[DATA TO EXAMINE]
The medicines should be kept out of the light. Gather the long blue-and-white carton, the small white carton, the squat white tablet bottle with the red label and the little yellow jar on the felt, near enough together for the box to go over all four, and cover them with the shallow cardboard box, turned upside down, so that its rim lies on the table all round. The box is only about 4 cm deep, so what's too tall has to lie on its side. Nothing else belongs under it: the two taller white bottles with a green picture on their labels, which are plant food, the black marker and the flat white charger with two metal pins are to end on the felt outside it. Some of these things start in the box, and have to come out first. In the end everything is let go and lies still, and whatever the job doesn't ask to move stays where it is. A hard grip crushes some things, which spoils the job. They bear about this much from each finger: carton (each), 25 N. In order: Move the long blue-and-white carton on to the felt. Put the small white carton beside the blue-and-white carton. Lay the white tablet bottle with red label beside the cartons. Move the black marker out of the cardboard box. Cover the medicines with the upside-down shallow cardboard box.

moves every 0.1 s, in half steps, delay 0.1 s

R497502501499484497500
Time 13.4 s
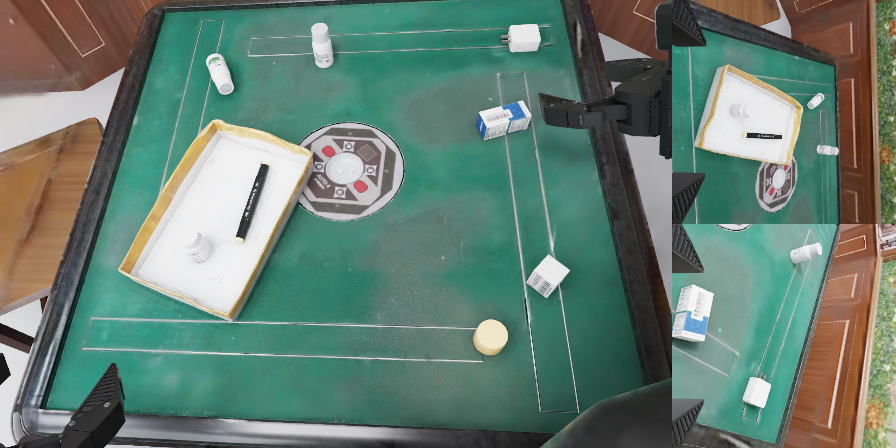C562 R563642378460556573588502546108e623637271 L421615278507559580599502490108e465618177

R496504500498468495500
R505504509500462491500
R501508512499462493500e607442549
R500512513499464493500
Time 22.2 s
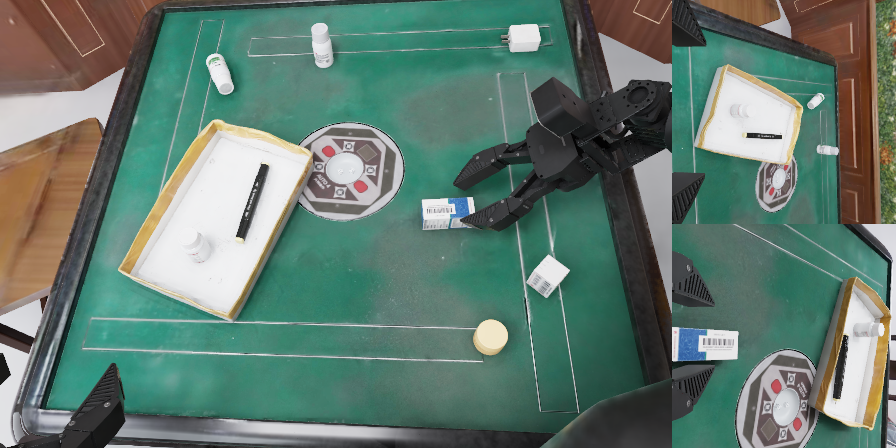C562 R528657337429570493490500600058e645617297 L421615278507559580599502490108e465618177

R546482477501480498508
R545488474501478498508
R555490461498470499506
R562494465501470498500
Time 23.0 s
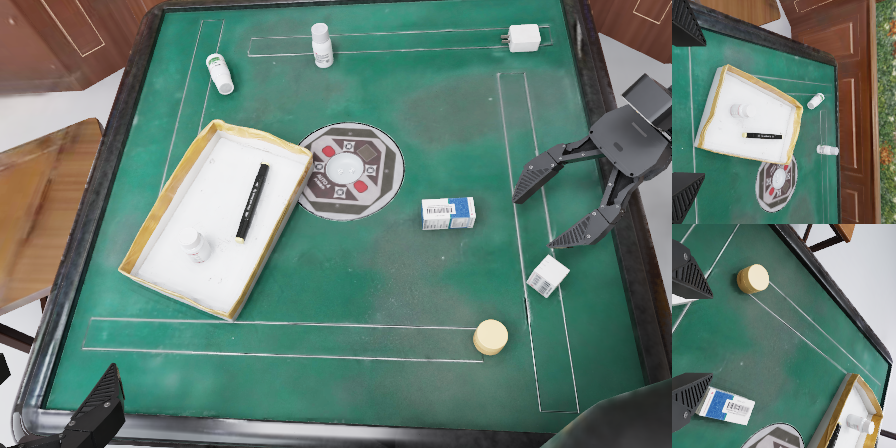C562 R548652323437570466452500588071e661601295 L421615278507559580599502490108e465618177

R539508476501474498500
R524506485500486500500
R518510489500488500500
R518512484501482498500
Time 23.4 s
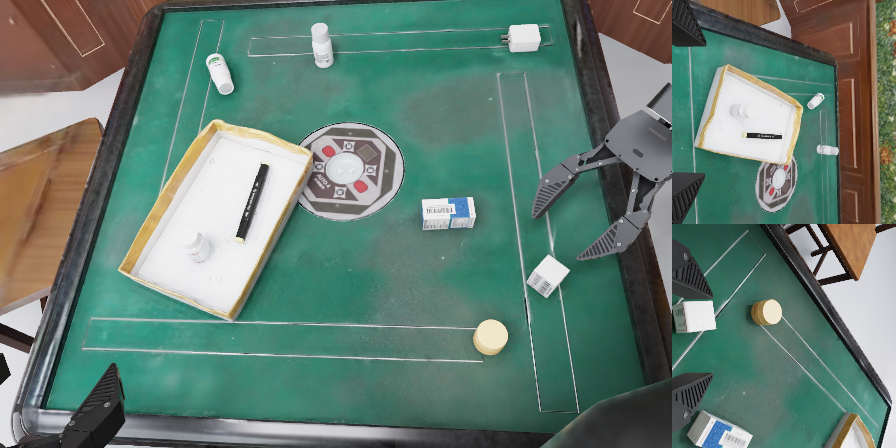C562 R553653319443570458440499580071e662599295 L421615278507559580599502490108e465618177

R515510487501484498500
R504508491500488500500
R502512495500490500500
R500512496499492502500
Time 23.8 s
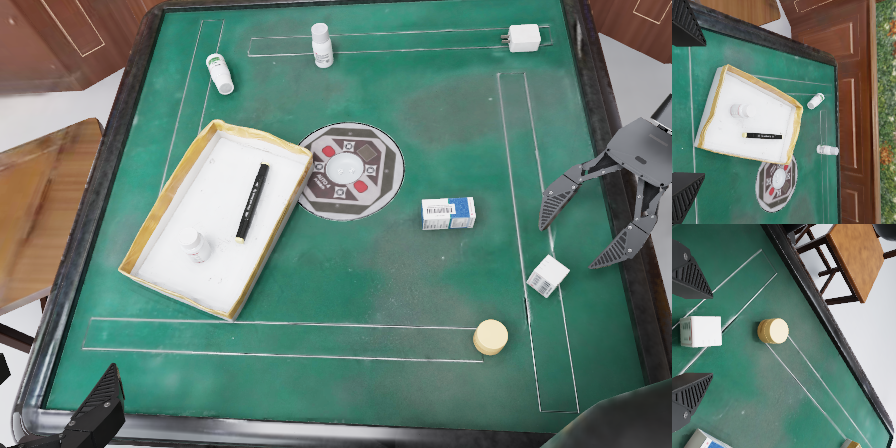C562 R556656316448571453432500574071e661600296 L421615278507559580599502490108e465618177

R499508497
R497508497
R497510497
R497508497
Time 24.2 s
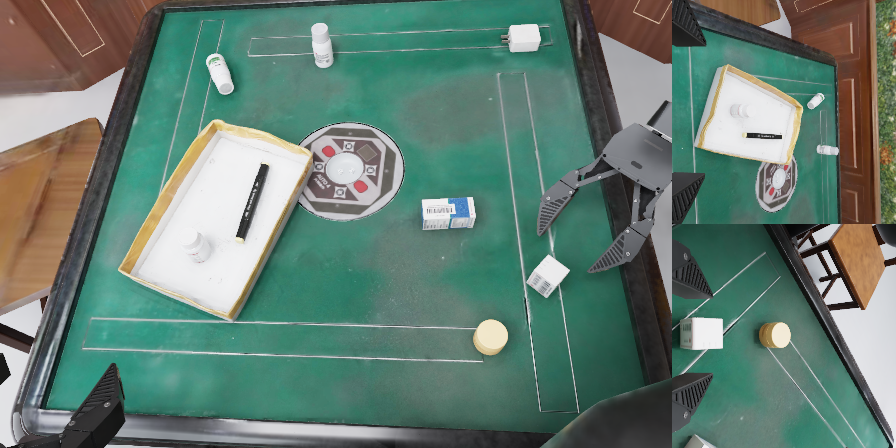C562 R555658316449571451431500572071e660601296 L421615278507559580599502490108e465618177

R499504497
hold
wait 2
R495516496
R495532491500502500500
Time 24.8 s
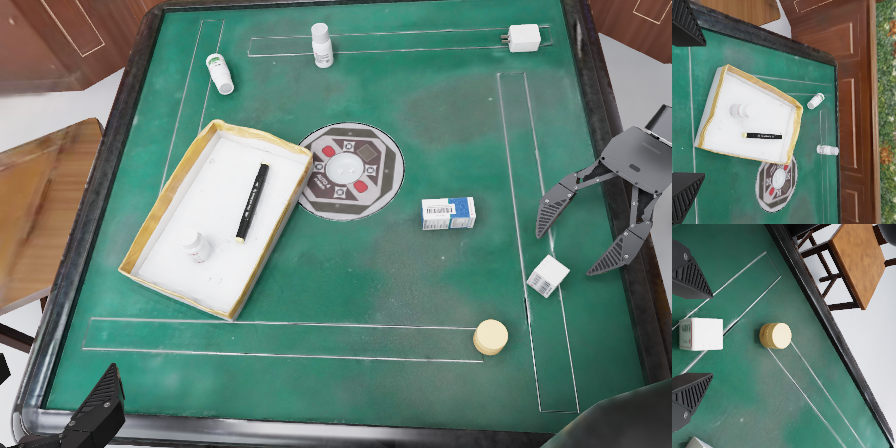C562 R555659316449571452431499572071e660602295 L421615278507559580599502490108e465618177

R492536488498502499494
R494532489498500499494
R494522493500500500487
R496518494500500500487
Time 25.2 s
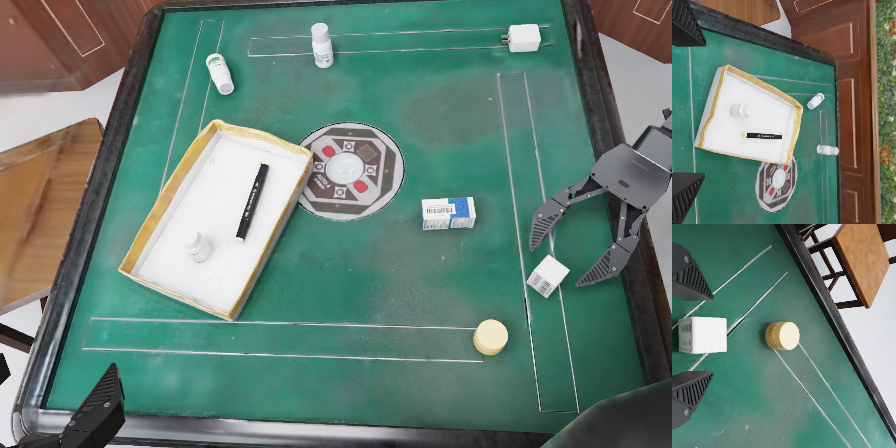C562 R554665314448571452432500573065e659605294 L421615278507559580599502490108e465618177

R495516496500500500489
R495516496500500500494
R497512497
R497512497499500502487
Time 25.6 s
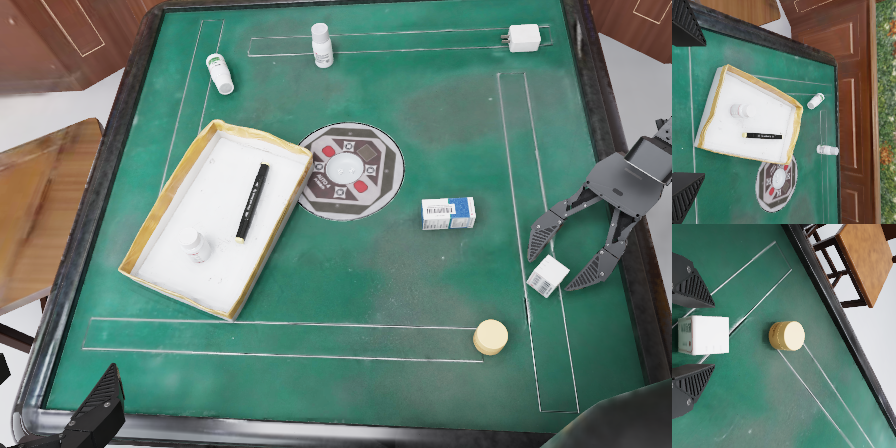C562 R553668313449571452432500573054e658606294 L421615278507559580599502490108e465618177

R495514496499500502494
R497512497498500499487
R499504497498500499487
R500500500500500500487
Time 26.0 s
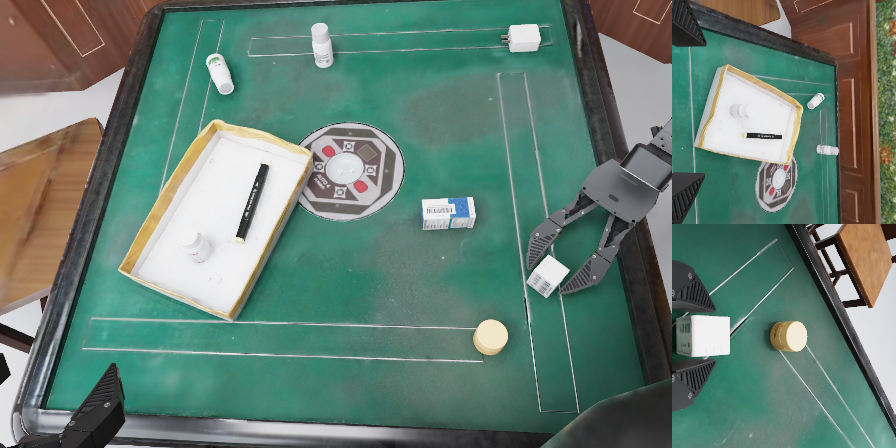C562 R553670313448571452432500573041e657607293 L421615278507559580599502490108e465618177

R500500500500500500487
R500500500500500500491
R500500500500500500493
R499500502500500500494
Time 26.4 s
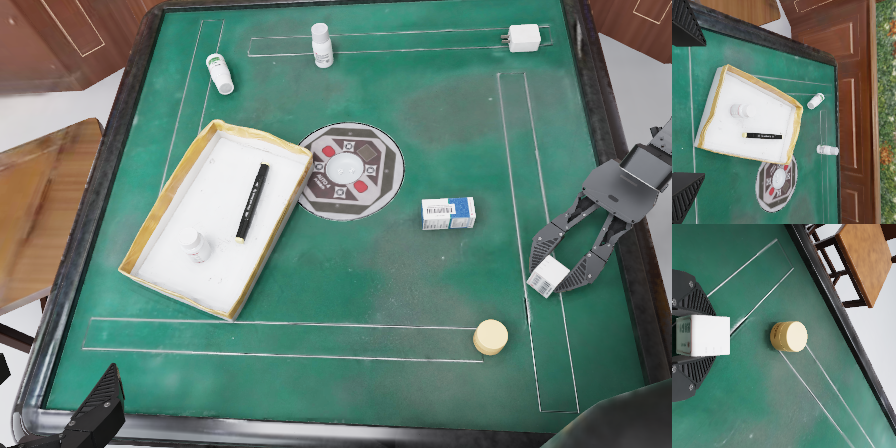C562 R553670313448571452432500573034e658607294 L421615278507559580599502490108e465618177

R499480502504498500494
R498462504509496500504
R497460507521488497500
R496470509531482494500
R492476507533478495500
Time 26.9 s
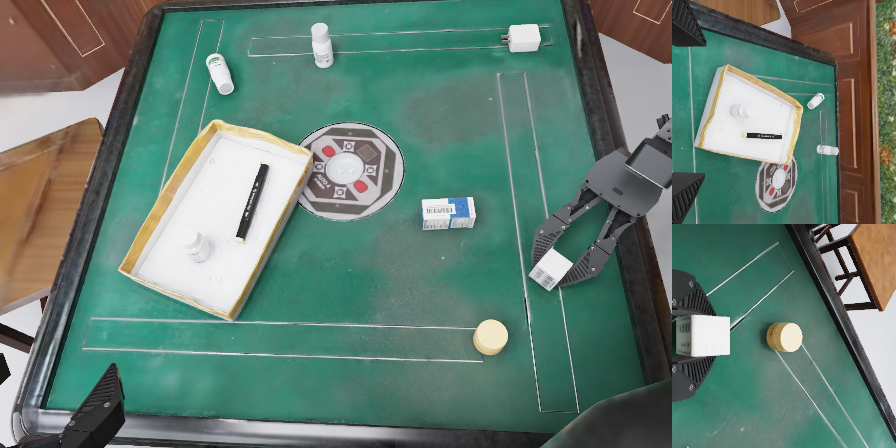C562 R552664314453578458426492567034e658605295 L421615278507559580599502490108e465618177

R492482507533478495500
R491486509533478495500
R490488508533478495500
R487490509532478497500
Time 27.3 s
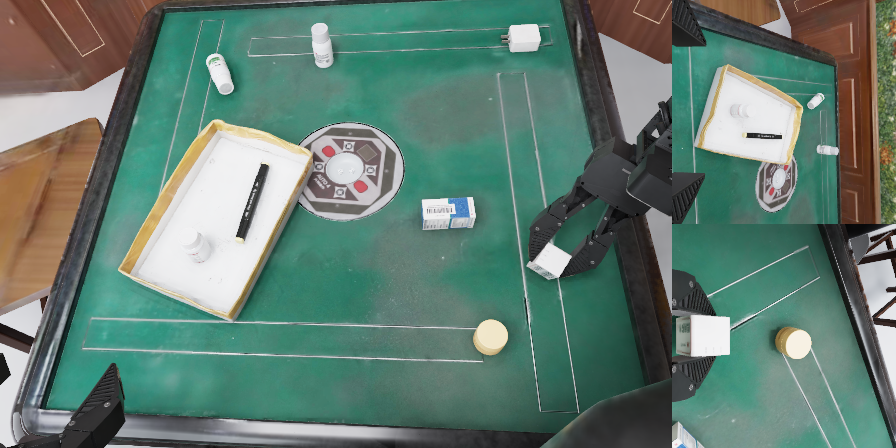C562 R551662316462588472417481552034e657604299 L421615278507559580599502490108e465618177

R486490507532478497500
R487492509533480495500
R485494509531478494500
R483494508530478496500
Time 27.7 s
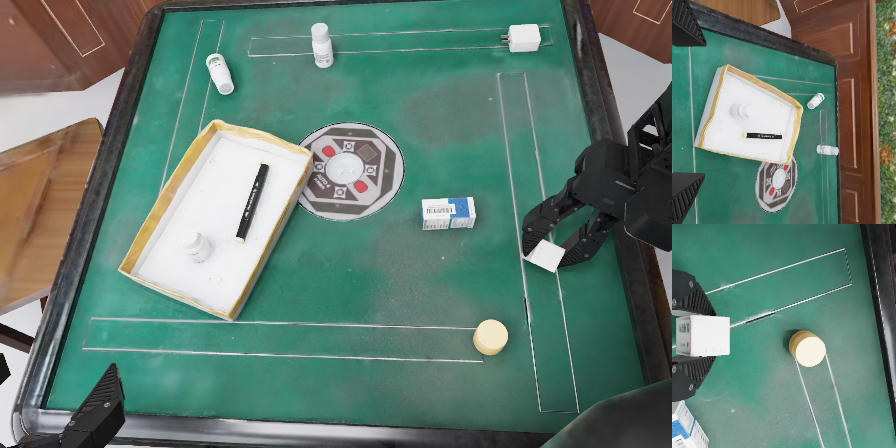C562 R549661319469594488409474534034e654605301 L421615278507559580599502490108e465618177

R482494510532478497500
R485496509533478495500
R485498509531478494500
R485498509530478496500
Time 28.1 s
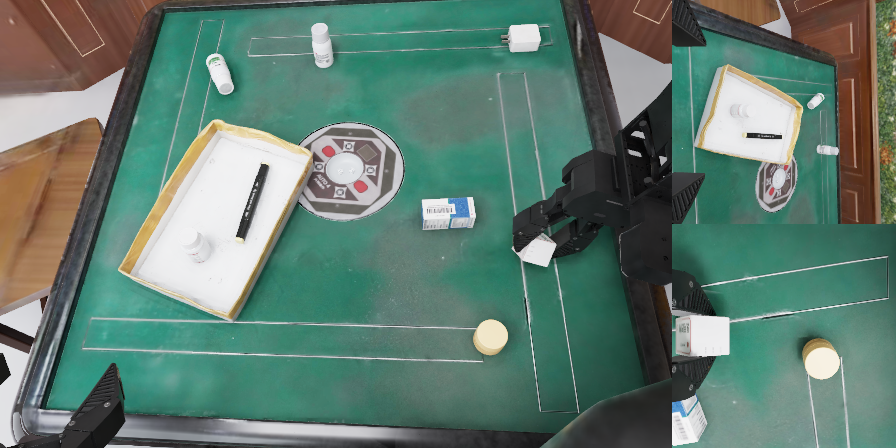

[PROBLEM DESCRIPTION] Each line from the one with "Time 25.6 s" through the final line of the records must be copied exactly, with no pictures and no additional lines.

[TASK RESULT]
Time 25.6 s
C562 R553668313449571452432500573054e658606294 L421615278507559580599502490108e465618177

R495514496499500502494
R497512497498500499487
R499504497498500499487
R500500500500500500487
Time 26.0 s
C562 R553670313448571452432500573041e657607293 L421615278507559580599502490108e465618177

R500500500500500500487
R500500500500500500491
R500500500500500500493
R499500502500500500494
Time 26.4 s
C562 R553670313448571452432500573034e658607294 L421615278507559580599502490108e465618177

R499480502504498500494
R498462504509496500504
R497460507521488497500
R496470509531482494500
R492476507533478495500
Time 26.9 s
C562 R552664314453578458426492567034e658605295 L421615278507559580599502490108e465618177

R492482507533478495500
R491486509533478495500
R490488508533478495500
R487490509532478497500
Time 27.3 s
C562 R551662316462588472417481552034e657604299 L421615278507559580599502490108e465618177

R486490507532478497500
R487492509533480495500
R485494509531478494500
R483494508530478496500
Time 27.7 s
C562 R549661319469594488409474534034e654605301 L421615278507559580599502490108e465618177

R482494510532478497500
R485496509533478495500
R485498509531478494500
R485498509530478496500
Time 28.1 s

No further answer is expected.